Why hasn't the health care system moved into the IT (information technology) age? There are plenty of application service providers with their networks of providers and vendors. But their IT packages have been too expensive. There has been a reluctance to move beyond simple business office management and claims management, partly because of the high cost, and partly because of the fear of rapid obsolescence and concern about the failure to adequately integrate with other IT applications that will be necessary to realize the full potential of IT in health care.

Does IT in health care have to be expensive? When you look at the low cost of today's very powerful home computers, and the low cost of the software and the negligible costs of accessing the Internet, you realize that much can be done at very little expense. The market should be able to provide the computer power needed for an integrated technology system with only a negligible drain on our health care resources. The anticipated value should be much greater than the costs.

The actual costs of developing software than can process medical records is very low. The high charges result from the proprietary interests that continue to profit from ownership and licensing of the software. The public sector could contract for development of the required software, not only for medical records but for all health care IT applications, and then move that software into the public domain. The costs would be a minute fraction of what the industry has in mind. And the public would be receiving great value for its extremely modest investment.

Information management services probably should be provided by vendors in the private sector at contracted rates that provide value for the public dollar. This would be analogous to the entities that currently provide claims processing for the Medicare program. There is plenty of opportunity for the IT industry to establish successful business models that also will create value for all of us, but without repeating the model of the health plans that were designed to suck the resources out of the health care system.

In the future we will most likely continue with our existing private and public health care delivery system, but we will move our risk pools into the public sector, and we will serve the system with a modern, integrated, information technology system.

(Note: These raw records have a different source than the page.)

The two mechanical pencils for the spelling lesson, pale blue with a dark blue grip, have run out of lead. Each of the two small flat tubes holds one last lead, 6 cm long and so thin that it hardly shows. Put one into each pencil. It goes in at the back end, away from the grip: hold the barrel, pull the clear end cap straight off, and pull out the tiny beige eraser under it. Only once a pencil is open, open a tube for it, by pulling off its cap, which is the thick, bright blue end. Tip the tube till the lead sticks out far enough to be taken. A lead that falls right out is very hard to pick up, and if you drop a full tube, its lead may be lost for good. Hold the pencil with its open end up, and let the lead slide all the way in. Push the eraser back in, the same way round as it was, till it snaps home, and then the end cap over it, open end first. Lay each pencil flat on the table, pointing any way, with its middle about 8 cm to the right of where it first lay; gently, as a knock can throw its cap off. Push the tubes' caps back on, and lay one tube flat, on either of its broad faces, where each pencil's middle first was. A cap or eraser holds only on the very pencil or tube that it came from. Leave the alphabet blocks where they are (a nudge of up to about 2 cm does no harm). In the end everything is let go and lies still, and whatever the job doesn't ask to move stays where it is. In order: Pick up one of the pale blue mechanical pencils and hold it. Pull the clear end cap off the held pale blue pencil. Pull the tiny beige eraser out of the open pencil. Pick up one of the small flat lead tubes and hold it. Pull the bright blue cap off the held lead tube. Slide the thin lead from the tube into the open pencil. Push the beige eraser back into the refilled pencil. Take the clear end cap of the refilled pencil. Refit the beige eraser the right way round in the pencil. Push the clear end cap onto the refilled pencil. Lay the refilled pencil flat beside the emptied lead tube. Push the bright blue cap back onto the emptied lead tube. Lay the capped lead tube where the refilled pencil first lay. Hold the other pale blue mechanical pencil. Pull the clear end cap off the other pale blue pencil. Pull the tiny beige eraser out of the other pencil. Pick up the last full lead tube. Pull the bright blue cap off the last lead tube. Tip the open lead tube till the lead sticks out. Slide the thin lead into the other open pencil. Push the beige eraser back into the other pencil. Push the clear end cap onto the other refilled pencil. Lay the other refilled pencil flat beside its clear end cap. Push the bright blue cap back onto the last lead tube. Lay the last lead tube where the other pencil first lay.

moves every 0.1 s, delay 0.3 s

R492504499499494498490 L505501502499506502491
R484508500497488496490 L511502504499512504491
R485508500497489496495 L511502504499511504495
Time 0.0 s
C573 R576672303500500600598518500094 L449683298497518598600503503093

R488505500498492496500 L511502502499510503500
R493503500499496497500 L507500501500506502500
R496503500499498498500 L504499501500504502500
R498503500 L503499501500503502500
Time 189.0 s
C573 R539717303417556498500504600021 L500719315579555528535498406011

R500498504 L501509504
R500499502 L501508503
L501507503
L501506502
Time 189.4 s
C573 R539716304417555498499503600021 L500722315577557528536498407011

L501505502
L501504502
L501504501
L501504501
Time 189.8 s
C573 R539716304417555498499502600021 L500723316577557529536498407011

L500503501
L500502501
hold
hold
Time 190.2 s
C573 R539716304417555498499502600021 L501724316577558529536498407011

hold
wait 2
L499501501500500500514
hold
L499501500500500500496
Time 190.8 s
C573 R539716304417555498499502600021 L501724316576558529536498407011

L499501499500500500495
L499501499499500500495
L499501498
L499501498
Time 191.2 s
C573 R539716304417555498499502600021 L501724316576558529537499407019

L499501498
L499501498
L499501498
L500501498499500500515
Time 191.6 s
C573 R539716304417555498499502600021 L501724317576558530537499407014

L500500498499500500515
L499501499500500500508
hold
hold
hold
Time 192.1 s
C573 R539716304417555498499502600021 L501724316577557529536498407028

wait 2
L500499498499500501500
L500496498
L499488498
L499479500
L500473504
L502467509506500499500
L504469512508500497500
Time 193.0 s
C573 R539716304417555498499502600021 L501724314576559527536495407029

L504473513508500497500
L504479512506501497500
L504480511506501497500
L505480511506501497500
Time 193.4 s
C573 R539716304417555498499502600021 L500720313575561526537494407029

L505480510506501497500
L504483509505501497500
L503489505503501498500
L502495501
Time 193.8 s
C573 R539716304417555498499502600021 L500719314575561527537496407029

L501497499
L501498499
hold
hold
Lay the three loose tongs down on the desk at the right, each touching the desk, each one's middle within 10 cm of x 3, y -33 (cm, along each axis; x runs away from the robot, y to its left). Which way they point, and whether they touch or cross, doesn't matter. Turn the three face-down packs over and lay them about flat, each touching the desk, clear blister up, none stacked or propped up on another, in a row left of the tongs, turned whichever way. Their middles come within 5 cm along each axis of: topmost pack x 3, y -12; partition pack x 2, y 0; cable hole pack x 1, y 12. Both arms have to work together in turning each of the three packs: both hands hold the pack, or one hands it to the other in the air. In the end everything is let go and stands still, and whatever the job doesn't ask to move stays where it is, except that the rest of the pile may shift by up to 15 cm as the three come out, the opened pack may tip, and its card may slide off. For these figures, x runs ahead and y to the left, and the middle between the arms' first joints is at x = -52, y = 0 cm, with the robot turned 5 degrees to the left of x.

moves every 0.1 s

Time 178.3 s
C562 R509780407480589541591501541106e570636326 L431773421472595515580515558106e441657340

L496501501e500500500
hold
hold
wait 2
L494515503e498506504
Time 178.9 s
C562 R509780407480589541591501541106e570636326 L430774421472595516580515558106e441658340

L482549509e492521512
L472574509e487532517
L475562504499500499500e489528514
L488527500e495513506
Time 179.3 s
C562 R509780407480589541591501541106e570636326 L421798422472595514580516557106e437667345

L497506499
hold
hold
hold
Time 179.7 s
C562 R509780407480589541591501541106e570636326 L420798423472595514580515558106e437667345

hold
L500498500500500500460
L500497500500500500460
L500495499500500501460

The policy issue? The health care information technology system probably should be developed and serviced by the private sector, but the funding and policies should be established by the public sector, assuring value for our public dollars, and assuring that the information technology resources will have a mission of improving health care for everyone, instead of a mission of enhancing personal megawealth.

From "Networking Health," by the Committee on Enhancing the Internet for Health Applications: Technical Requirements and Implementation Strategies, National Research Council (National Academy Press):

"A Final Word"

"The recommendations offered above are intended to set the nation on a course that will ensure that technology, organizational practices, and public policies converge in ways that will lead to broader deployment of Internet-based systems in health applications."

Final comment: There is extreme urgency in establishing the public policies that need to be in place as the technology and health care organizational practices converge.

For those that are asleep, THERE IS EXTREME URGENCY IN ESTABLISHING THE PUBLIC POLICIES THAT NEED TO BE IN PLACE AS THE TECHNOLOGY AND HEALTH CARE ORGANIZATIONAL PRACTICES CONVERGE.